I hurry down the corridor and take the stairs two at a time until I’m on the ground floor and finally pushing through my building’s front door. Just as I start to walk quickly towards Belsize Park Tube station, I pull my phone out of my jeans’ back pocket and shoot Marcello a quick message.
His reply is instant.
I smile at his message. I’m still smiling as I quickly check our previous messages for the exact address I’m going to and I memorise it by saying it to myself three times.
And then I put my phone away and with it any silly smiles I may have for Marcello.
*****
“Congratulations!” I pat Marcello on the back as he pushes the bike down the pavement.
“Huh?”
“On buying your first race bike! Possibly the first of many?”
“Ha, I doubt it. I’ll be lucky if this doesn’t break on my first ride.”
“Why would it break?”
“I’m clumsy,” he shrugs, “I don’t normally let myself have nice things.”
What he’s saying doesn’t surprise me. I’d watched how he was when we were shopping for gym gear for him. He couldn’t quite believe suchclothes existed, ones that were comfortable, stylish and functional. He’d been so surprised that I’d felt compelled to ask him if he was comfortable spending the money they cost, but he reassured me money wasn’t the problem. I believe Marcello has money; I just don’t believe he often invests it in himself. If there’s one thing he learns from our time training and sharing each other’s company, I hope it’s that he’s worth investing in; his money, his time, his effort and also, his love.

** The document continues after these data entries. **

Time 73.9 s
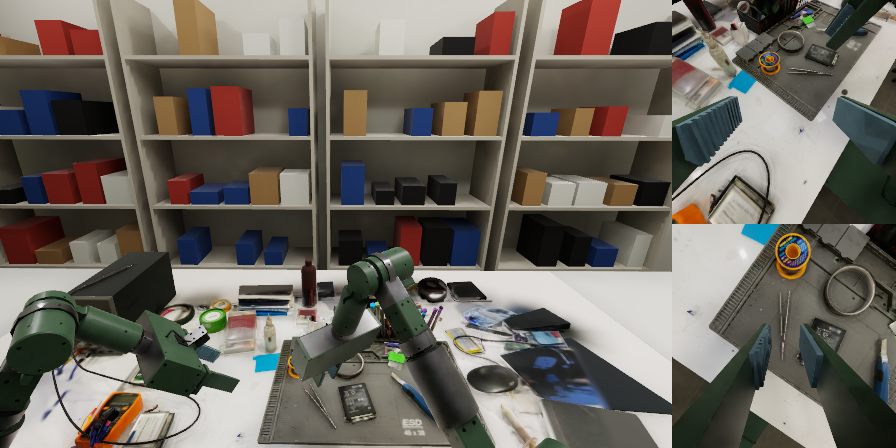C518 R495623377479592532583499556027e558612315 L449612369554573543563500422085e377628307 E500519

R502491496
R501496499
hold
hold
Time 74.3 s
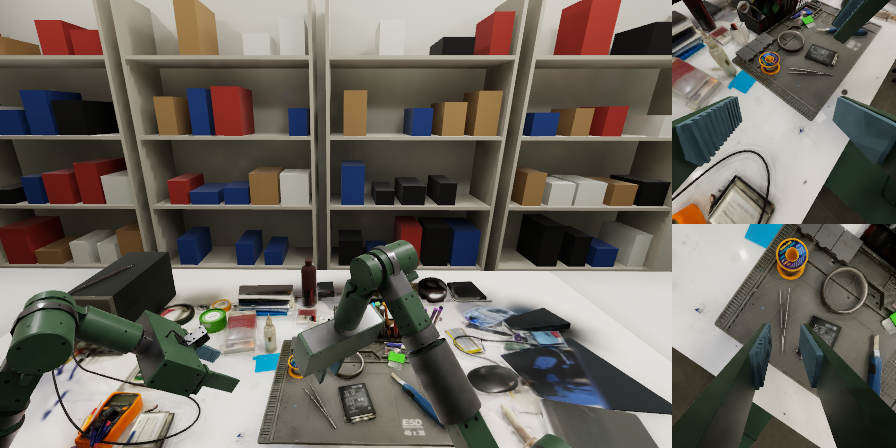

“You deserve nice things,” I say firmly.
“Hmm.
His eyes stay fixed ahead at the pavement we’re walking along. It’s now I realise that he’s been uncharacteristically quiet since we met up earlier. At first I thought it was because he was intimidated by the man selling him the race bike. His garage had been full of racing bikes, gym equipment and a not small display of medals, trophies and photos from successful triathlons over the years.

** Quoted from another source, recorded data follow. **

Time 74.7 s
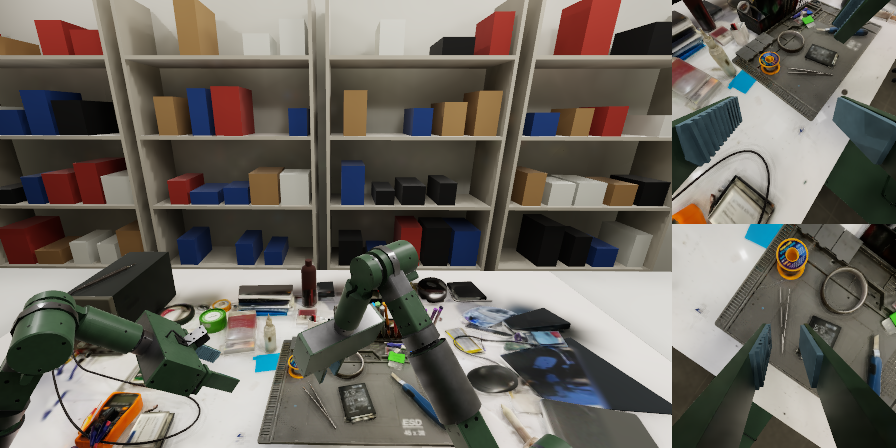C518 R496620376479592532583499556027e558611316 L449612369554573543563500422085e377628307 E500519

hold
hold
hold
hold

I’d watched Marcello’s eyes widen as he’d taken it all in and I’d felt the strong need to over-compensate for his one-word answers and lack of questions once a stilted conversation had ensued. It had evolved into me and this Mick fellow having more of a discussion about the bike he was trying to sell, than Marcello and him. But when I’d looked over at Marcello questioningly as Mick had gone inside to see if he could find the original warranty paperwork, I’d asked him if he was okay and he’d released a long breath and thanked me for asking all the right questions.